No one who has not become practically acquainted with them can duly estimate the deep trials which dry up the spiritual life of the poor families who are gathered into the remoter hamlets of our agricultural parishes. Here too often the poor do literally grow up uncared for, and unknown. Afar, in most cases, from all the softening influences of occasional intercourse with more educated neighbours, they become coarse and hard not only in outward manners but in character and habits. Commonly the poorest of the poor are thrust into these outskirts of civilization; their children are rarely found in our schools; their girls grow up without the restraining, elevating influences which flow to all from the consciousness of being observed by those above them in habits and education; their young men are not led by any secondary

.

influences to place a restraint on those sensual appetites which by their coarse indulgence so eminently brutalize the whole character, whilst the elder people seem, for the most part, drowned in the impenetrable apathy of hardened ignorance. The one remedy for this evil is to plant the presence of a truly Christian pastor amongst them. By ministering to them, the gospel of Christ's grace, and the ordinances of the church, this reaches their wants in the more direct manner; and incidentally it has the same effect, by planting amongst them one, who, by a sympathy with all their temporal wants and afflictions, opens their hearts to the softening influences of kindly intercourse with the educated and comparatively polished.

This we may do with far more certainty amongst these outlying hamlets than in our busy towns. In these it is too often long before a new church is filled, even when it is built. But the residence of a true pastor in a wild rural district is felt at once, and they who lend their aid to this work are healing the springs of society. It is their especial blessing that they plant a living principle of good for succeeding generations. Amidst the recurring temptations, wants, trials and sufferings, amongst

the depressing and depraving incidents, in which our common life is so prolific, and to which our fallen nature is so much exposed; there is ever at work in the presence of the church's ministrations, a correcting, strengthening, comforting, exalting, purifying influence, which through God's grace will in generation after generation lay hold upon one and another, and raise them to the true life of Christ's redeemed children.

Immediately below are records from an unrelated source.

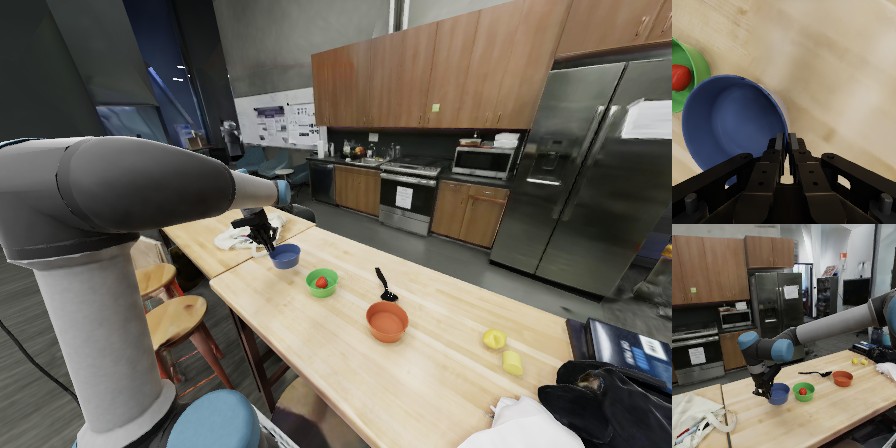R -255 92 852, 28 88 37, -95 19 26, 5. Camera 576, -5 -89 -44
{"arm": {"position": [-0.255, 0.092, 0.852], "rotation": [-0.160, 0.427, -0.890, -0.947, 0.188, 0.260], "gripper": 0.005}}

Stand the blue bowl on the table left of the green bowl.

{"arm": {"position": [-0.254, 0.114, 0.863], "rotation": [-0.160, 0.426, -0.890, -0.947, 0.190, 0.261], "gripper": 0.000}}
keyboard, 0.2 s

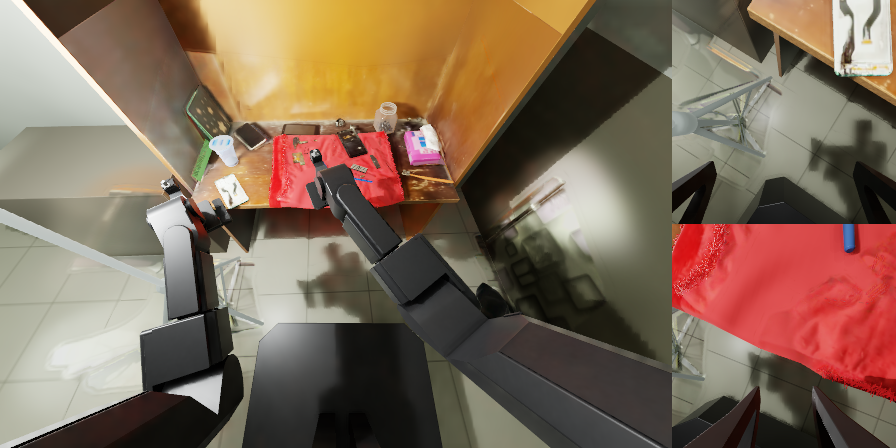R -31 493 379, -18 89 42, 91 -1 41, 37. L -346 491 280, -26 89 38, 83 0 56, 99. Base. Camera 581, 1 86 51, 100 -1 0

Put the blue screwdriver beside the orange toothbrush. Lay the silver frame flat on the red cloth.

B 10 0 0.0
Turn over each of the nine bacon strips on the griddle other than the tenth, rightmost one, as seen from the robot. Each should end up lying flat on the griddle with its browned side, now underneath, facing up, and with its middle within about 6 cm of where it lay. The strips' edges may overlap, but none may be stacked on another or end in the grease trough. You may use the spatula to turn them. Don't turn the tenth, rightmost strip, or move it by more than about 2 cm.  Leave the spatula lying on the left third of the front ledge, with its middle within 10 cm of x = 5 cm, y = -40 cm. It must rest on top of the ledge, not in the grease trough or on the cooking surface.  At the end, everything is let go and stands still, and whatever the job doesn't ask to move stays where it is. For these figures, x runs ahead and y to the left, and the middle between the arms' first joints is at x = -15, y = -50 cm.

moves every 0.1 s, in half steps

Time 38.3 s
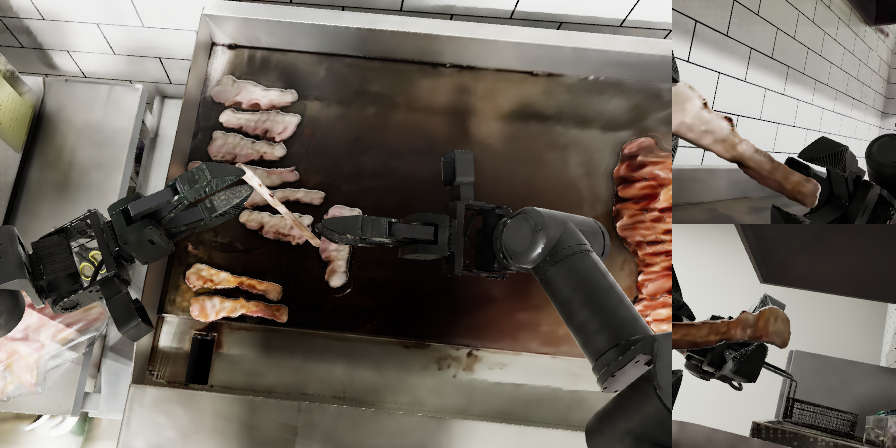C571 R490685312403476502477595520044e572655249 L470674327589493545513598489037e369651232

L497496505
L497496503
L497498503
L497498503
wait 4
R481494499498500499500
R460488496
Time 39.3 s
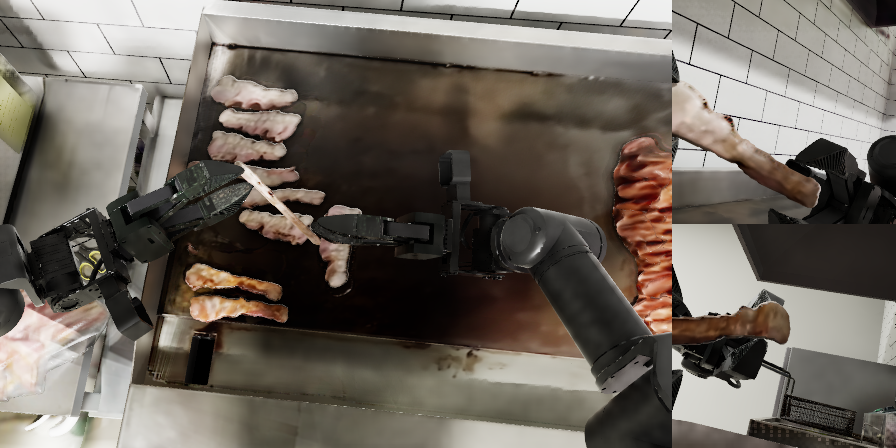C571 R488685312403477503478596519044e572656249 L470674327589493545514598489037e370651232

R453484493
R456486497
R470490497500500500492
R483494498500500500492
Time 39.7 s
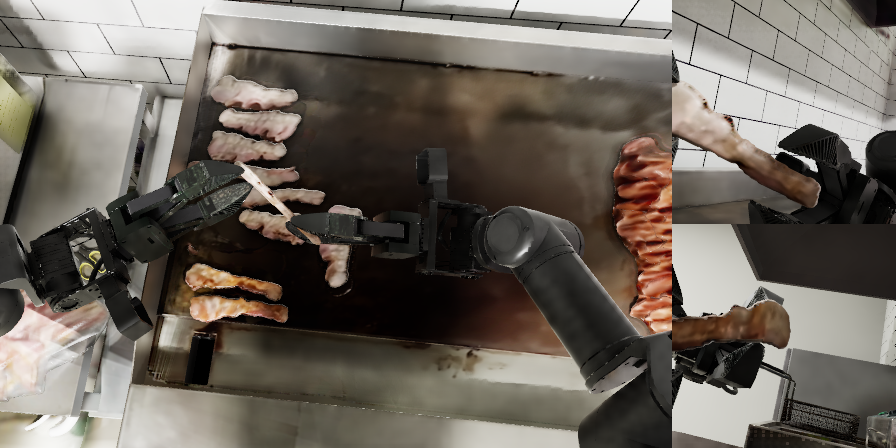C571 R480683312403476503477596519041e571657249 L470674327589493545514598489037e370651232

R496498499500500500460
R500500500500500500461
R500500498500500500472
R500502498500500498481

Long after we have been gathered to our graves, and even when our very names have passed away, the fruits of our self denial may thus be ripening for man's salvation, and God's glory.

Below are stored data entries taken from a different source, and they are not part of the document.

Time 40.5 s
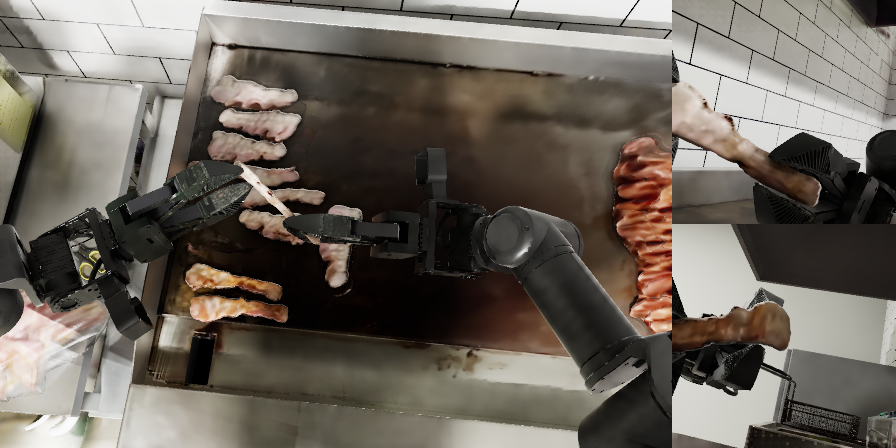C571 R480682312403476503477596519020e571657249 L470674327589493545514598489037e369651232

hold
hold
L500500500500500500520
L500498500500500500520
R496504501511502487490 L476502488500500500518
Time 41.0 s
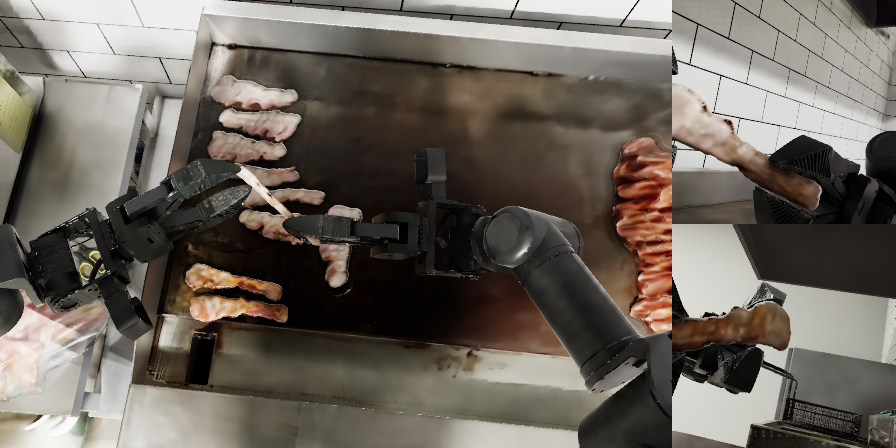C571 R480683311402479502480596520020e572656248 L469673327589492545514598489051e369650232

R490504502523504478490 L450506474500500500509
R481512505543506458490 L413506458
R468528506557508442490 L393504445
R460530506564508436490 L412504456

To join in one such work all those are earnestly invited into whose hands these pages may fall: and especially all those who are or have been Members of the University or inhabitants of the City of Oxford. A population situated like those which have been above described, is gathered at the extremity of the Parish of Headington, about its quarries; and it is proposed, God willing, to build there a Church and Parsonage-house. Upon all Members of the University of Oxford, this district has, alas, some especial claims. With every possible attention to its moral habits the presence

« AnteriorContinuar »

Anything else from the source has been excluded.